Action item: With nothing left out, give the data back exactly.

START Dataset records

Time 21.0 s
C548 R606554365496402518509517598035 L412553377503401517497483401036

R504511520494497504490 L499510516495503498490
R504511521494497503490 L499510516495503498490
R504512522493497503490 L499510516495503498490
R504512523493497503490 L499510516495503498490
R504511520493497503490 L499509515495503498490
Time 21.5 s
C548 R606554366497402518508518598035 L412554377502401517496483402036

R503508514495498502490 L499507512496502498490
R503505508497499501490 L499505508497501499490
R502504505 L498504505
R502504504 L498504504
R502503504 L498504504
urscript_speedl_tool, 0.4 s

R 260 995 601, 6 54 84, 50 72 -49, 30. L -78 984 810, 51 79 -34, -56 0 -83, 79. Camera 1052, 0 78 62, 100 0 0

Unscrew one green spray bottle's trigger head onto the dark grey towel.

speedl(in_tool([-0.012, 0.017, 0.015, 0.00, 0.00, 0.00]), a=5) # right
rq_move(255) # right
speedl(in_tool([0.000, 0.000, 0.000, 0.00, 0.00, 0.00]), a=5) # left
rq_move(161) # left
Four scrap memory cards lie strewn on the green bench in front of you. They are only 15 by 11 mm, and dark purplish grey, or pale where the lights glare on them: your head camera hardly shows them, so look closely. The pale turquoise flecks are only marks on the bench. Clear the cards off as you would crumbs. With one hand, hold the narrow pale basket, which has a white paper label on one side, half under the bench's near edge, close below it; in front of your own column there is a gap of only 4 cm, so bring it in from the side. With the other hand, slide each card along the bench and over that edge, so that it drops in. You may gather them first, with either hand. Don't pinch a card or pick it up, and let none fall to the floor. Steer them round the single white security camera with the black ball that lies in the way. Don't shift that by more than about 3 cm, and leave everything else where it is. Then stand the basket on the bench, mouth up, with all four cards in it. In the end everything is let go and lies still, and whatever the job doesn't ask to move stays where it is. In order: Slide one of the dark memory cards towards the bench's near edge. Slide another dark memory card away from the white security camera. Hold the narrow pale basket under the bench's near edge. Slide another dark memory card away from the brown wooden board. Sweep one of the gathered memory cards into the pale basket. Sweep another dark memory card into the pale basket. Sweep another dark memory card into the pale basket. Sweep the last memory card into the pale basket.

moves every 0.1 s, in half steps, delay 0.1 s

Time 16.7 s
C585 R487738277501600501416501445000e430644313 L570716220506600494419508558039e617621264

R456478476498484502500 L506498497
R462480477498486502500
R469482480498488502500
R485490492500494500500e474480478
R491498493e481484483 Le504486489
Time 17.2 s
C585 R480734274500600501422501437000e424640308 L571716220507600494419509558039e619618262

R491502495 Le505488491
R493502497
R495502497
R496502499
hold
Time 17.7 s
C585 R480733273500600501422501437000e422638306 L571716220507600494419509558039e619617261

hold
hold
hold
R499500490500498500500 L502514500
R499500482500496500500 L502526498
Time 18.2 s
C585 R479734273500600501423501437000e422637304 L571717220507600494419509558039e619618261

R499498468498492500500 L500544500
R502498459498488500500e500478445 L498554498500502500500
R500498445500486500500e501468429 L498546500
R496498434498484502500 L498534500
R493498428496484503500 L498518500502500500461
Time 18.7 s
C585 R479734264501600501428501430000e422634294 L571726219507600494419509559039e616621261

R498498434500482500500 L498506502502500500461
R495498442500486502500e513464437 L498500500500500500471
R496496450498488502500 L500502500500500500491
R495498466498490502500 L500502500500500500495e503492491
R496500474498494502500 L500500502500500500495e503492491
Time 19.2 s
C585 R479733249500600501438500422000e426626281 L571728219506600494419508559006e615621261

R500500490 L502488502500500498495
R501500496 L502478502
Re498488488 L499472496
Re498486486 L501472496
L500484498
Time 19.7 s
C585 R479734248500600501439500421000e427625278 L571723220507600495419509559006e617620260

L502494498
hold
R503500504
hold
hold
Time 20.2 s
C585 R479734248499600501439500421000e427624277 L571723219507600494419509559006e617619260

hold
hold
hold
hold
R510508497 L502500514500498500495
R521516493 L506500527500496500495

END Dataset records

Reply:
Time 21.0 s
C548 R606554365496402518509517598035 L412553377503401517497483401036

R504511520494497504490 L499510516495503498490
R504511521494497503490 L499510516495503498490
R504512522493497503490 L499510516495503498490
R504512523493497503490 L499510516495503498490
R504511520493497503490 L499509515495503498490
Time 21.5 s
C548 R606554366497402518508518598035 L412554377502401517496483402036

R503508514495498502490 L499507512496502498490
R503505508497499501490 L499505508497501499490
R502504505 L498504505
R502504504 L498504504
R502503504 L498504504
urscript_speedl_tool, 0.4 s

R 260 995 601, 6 54 84, 50 72 -49, 30. L -78 984 810, 51 79 -34, -56 0 -83, 79. Camera 1052, 0 78 62, 100 0 0

Unscrew one green spray bottle's trigger head onto the dark grey towel.

speedl(in_tool([-0.012, 0.017, 0.015, 0.00, 0.00, 0.00]), a=5) # right
rq_move(255) # right
speedl(in_tool([0.000, 0.000, 0.000, 0.00, 0.00, 0.00]), a=5) # left
rq_move(161) # left
Four scrap memory cards lie strewn on the green bench in front of you. They are only 15 by 11 mm, and dark purplish grey, or pale where the lights glare on them: your head camera hardly shows them, so look closely. The pale turquoise flecks are only marks on the bench. Clear the cards off as you would crumbs. With one hand, hold the narrow pale basket, which has a white paper label on one side, half under the bench's near edge, close below it; in front of your own column there is a gap of only 4 cm, so bring it in from the side. With the other hand, slide each card along the bench and over that edge, so that it drops in. You may gather them first, with either hand. Don't pinch a card or pick it up, and let none fall to the floor. Steer them round the single white security camera with the black ball that lies in the way. Don't shift that by more than about 3 cm, and leave everything else where it is. Then stand the basket on the bench, mouth up, with all four cards in it. In the end everything is let go and lies still, and whatever the job doesn't ask to move stays where it is. In order: Slide one of the dark memory cards towards the bench's near edge. Slide another dark memory card away from the white security camera. Hold the narrow pale basket under the bench's near edge. Slide another dark memory card away from the brown wooden board. Sweep one of the gathered memory cards into the pale basket. Sweep another dark memory card into the pale basket. Sweep another dark memory card into the pale basket. Sweep the last memory card into the pale basket.

moves every 0.1 s, in half steps, delay 0.1 s

Time 16.7 s
C585 R487738277501600501416501445000e430644313 L570716220506600494419508558039e617621264

R456478476498484502500 L506498497
R462480477498486502500
R469482480498488502500
R485490492500494500500e474480478
R491498493e481484483 Le504486489
Time 17.2 s
C585 R480734274500600501422501437000e424640308 L571716220507600494419509558039e619618262

R491502495 Le505488491
R493502497
R495502497
R496502499
hold
Time 17.7 s
C585 R480733273500600501422501437000e422638306 L571716220507600494419509558039e619617261

hold
hold
hold
R499500490500498500500 L502514500
R499500482500496500500 L502526498
Time 18.2 s
C585 R479734273500600501423501437000e422637304 L571717220507600494419509558039e619618261

R499498468498492500500 L500544500
R502498459498488500500e500478445 L498554498500502500500
R500498445500486500500e501468429 L498546500
R496498434498484502500 L498534500
R493498428496484503500 L498518500502500500461
Time 18.7 s
C585 R479734264501600501428501430000e422634294 L571726219507600494419509559039e616621261

R498498434500482500500 L498506502502500500461
R495498442500486502500e513464437 L498500500500500500471
R496496450498488502500 L500502500500500500491
R495498466498490502500 L500502500500500500495e503492491
R496500474498494502500 L500500502500500500495e503492491
Time 19.2 s
C585 R479733249500600501438500422000e426626281 L571728219506600494419508559006e615621261

R500500490 L502488502500500498495
R501500496 L502478502
Re498488488 L499472496
Re498486486 L501472496
L500484498
Time 19.7 s
C585 R479734248500600501439500421000e427625278 L571723220507600495419509559006e617620260

L502494498
hold
R503500504
hold
hold
Time 20.2 s
C585 R479734248499600501439500421000e427624277 L571723219507600494419509559006e617619260

hold
hold
hold
hold
R510508497 L502500514500498500495
R521516493 L506500527500496500495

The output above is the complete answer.